The Director-General is wrapping up eight years at the helm of FAO whose members on Sunday elected Qu Dongyu from China to be its next chief.

Noting that the Multilateral Organization Performance Assessment Network - set up by several important donors - recently acknowledged "profound changes" in FAO's operational management that make the Organization "highly valued among its partners," Graziano da Silva emphasized three critical moves achieved during his tenure.

First, he noted that a consensual approach to the budget has been fostered, replacing an "adversarial" culture pitting developed and developing countries against each other. It is now time to increase investments in FAO, which risks becoming overly reliant on volatile voluntary contributions, "he added.

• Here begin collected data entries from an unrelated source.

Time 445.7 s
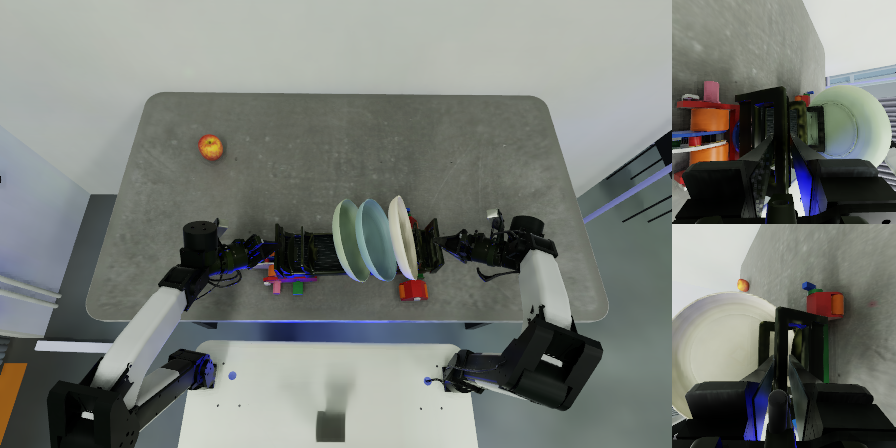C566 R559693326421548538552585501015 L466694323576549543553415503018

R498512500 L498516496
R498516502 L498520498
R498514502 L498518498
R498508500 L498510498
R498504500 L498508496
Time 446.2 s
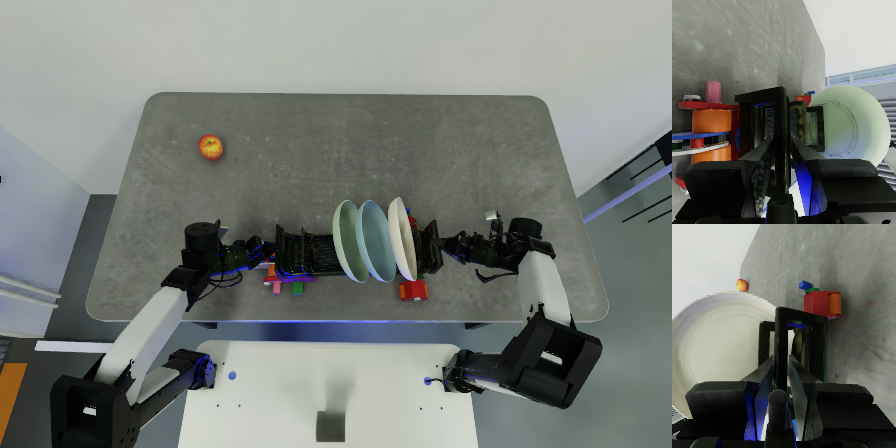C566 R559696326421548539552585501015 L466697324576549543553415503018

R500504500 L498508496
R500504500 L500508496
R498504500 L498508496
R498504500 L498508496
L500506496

Second, FAO is now open to partnerships, and since 2013 has signed almost 200 agreements with the private sector, civil society, academia and research institutions. Practical collaboration with other UN agencies has also increased, which has proven to be "surprising easy, because FAO's own strategic framework and related objectives coincide neatly with the Sustainable Development Goals," Graziano da Silva said.

Third, FAO has rolled out five Strategic Programme Teams to better harness expertise across disciplines to address complex challenges in agriculture and rural development in an era when climate change, biodiversity, gender and nutrition are growing as priorities. This process of breaking down silos will "gather momentum as more examples of success emerge," he said.

Looking ahead

Reflecting on his tenure at FAO, Graziano da Silva highlighted that "innovative policies can very quickly gain wide acceptance", even with relatively little investment in their formal promotion.

Governments today largely agree that targeted social protection programmes are a key part of hunger-fighting programmes, and hopefully will soon come around to the view that fostering healthy nutrition is an urgent policy imperative, he said. Too many people are "eating badly - particularly ultra-processed food and artificial products", he said. National and international rules are urgently needed to help food safety focus move beyond food-borne illness to contrast all forms of malnutrition, he added.

A paradigm shift is also needed to promote transformations associated with the growing awareness that the Green Revolution has reached its limits. "I hope that we have succeeded in debunking the popular view that industrial-scale farming, with a heavy dependence on energy-intensive technologies, can guarantee long-term world food security," Graziano da Silva said, emphasizing that the future of food and agriculture will be knowledge and technology-intensive and must come mainly from family farmers.

He also said FAO should be more aggressive in promoting its comparative advantages as a multilateral agency in providing global public goods, citing the Port State Measures Agreement (PSMA), the first-ever binding international instrument specifically addressing illegal, unreported and unregulated fishing.

Expressing concern about the "emergence of inward-looking nationalist policies in many countries," Graziano da Silva emphasized: "Many of the issues relating to feeding the world and managing natural resources sustainably have transnational, regional and global dimensions that cannot be tackled by countries working alone."